Risk: The implementation of Smart Containers may result in redundancies for existing employees. Since Smart Containers can obtain real-time data automatically while at sea, the traditional manual work is eliminated. This could have consequences for the company such as negative press and impact to the brand’s reputation.
Mitigation: With the new technologies installed, the work on shipping vessels will become more technical. There is an opportunity to upskill employees to meet this need. Companies should also develop a strategy to deal with human resources changes any potential media response.
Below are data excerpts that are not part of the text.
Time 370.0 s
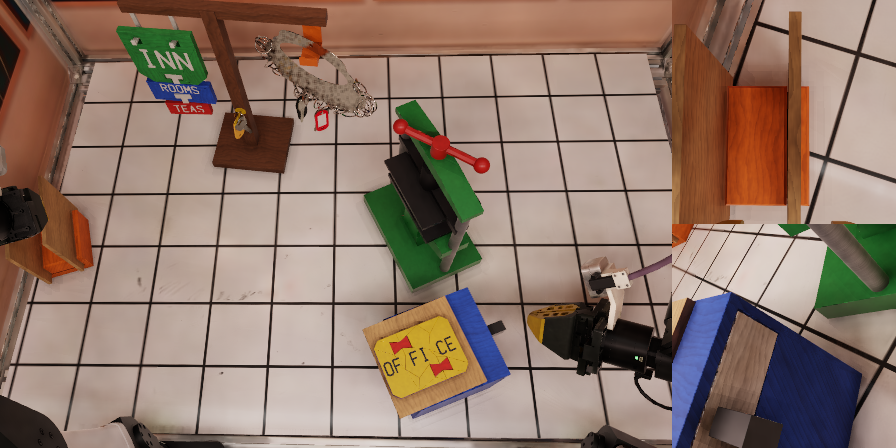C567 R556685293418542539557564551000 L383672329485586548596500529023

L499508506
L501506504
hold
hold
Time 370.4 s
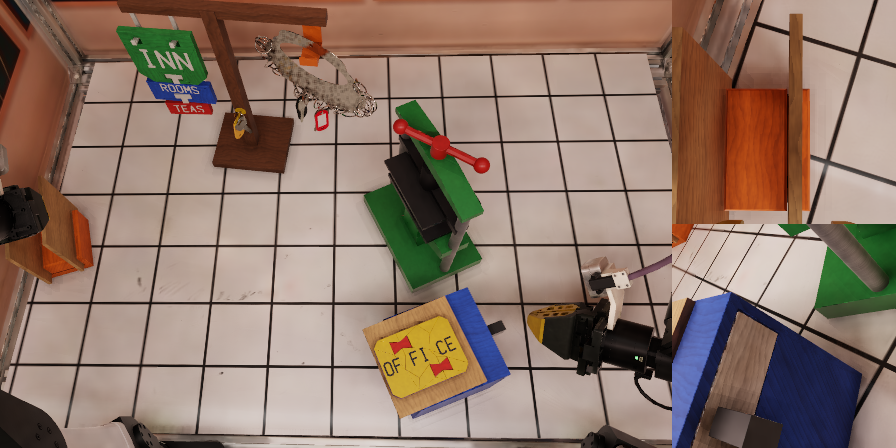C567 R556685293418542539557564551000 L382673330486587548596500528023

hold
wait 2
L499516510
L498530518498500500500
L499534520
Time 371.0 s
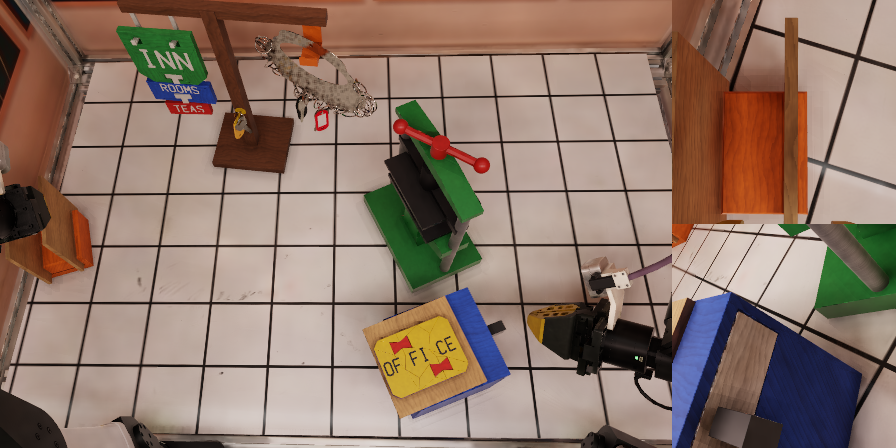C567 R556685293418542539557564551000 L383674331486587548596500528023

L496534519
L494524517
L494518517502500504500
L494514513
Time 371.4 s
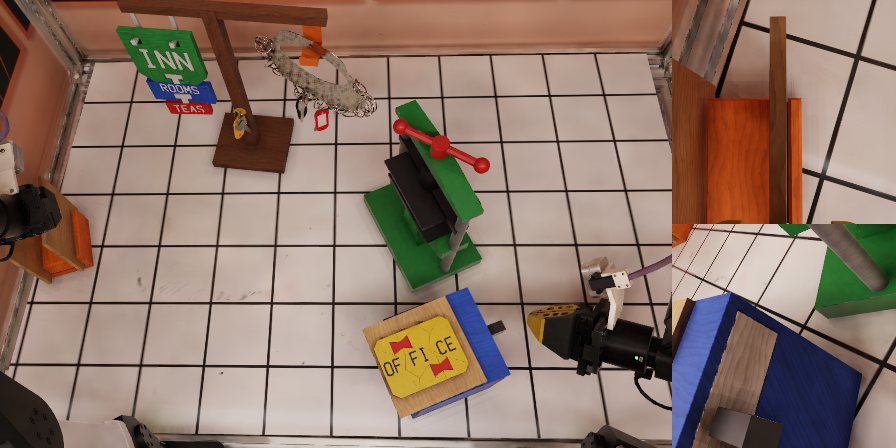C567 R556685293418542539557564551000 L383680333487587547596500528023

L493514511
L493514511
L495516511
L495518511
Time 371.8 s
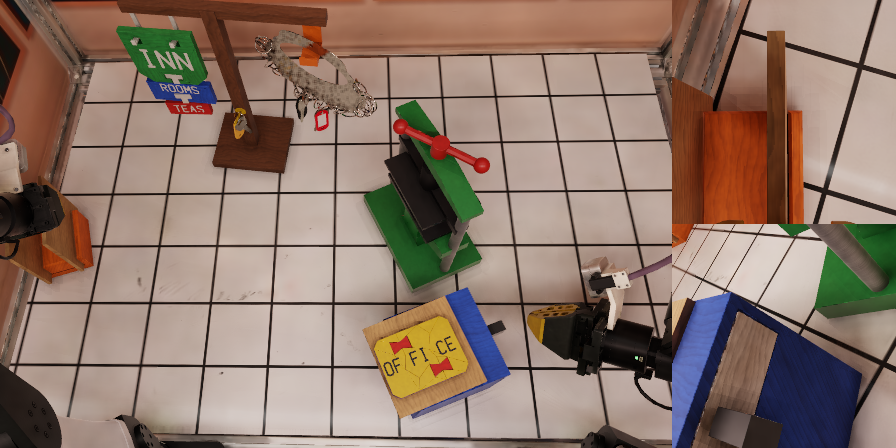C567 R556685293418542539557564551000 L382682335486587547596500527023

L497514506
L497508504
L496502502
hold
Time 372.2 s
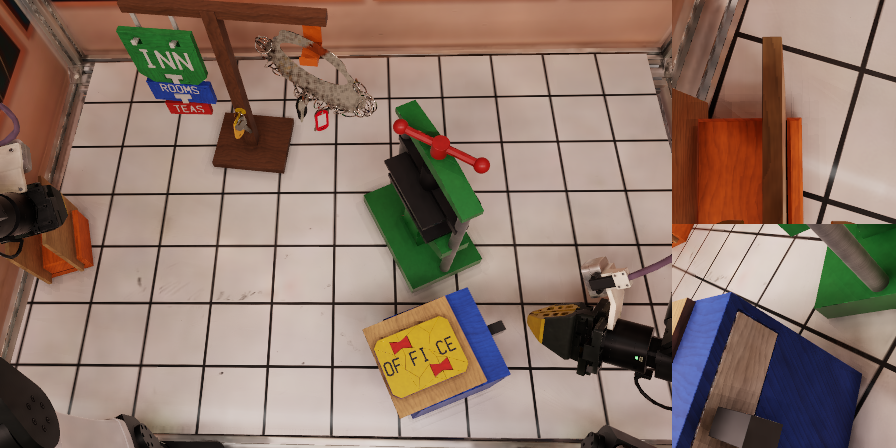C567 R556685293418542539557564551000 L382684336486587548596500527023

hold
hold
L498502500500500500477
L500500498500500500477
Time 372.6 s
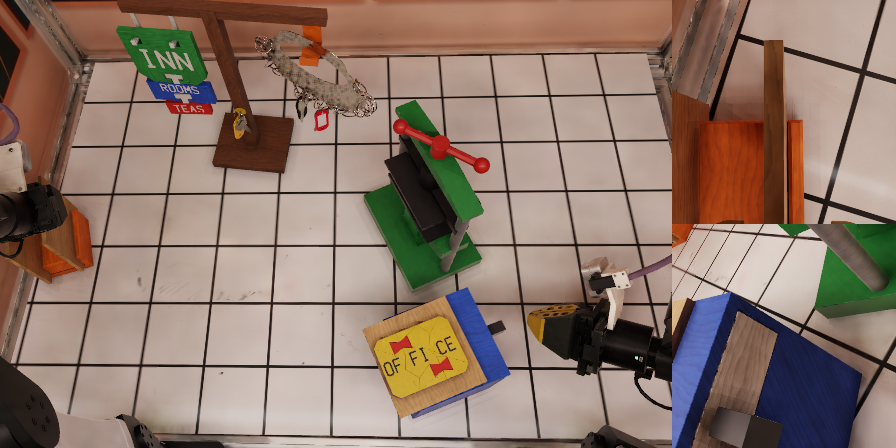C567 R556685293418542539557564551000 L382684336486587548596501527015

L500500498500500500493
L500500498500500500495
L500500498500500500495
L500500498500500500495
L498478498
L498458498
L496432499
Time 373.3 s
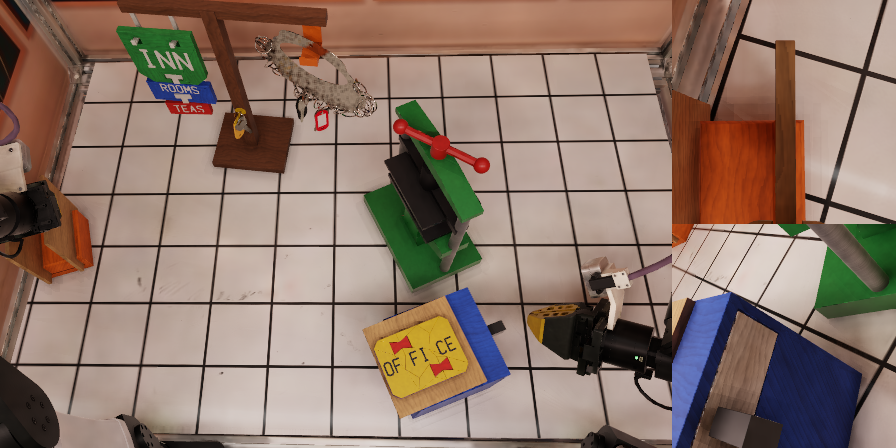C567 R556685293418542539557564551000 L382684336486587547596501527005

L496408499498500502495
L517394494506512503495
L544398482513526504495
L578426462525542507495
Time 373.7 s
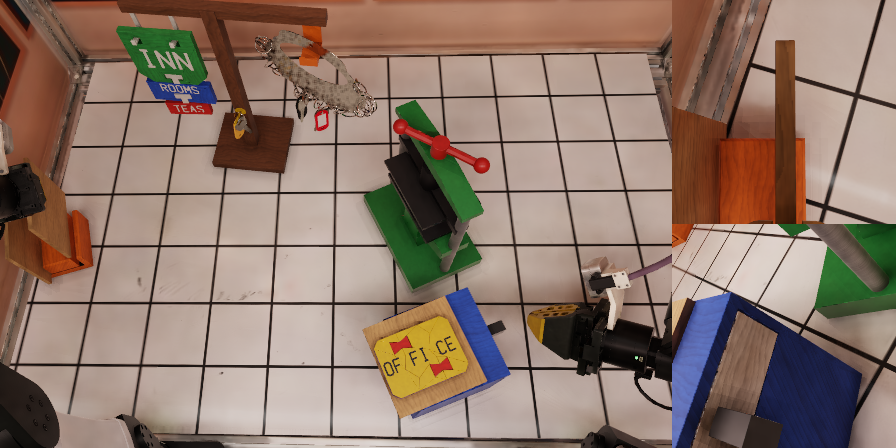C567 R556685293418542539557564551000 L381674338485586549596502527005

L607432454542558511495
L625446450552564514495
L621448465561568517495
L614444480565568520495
Safety and (Cyber)security risk
Risk: Smart Containers generate data and communicate with authorities through a satellite-based or internet-based system. Therefore, there is a risk that data collected could be hacked or altered due to cybercrime.
Mitigation: Institutions should ensure their systems are robust to mitigate the risk of cybersecurity breaches. Furthermore, governments should set legislative frameworks to outline the requirements of these systems to repel cybersecurity attacks and protect data.
Example: Silk Road
Implementation: CIMC develops and deploys technologies integration into the company’s container.
Cost: Technologies allow connectivity for individual containers easier and at lower cost.
Timeframe: In early 2018, the first smart shipping container was transported by truck, train and ship along the Silk Road.
Example: Port of Rotterdam Pilot
Implementation: A smart container (container 42) has left the port of Rotterdam on a two-year multi modal journey.
Cost: Pilot investment to assess the efficiency over a short and mid-term of the IoT used in different modes and weather conditions.
Timeframe: The container goes on a two-year journey to collect data about its condition during transport and measure the conditions and environment inside and around the container.
Example: Mediterranean Shipping Co.
Implementation: The company has committed to 50,000 smart containers by 2020.
Cost: The high volume of containers will enable a lower cost of investment while savings through operations will also likely offset them.
Timeframe: The company aims to integrate 30% of its containers with IoT technology by 2015.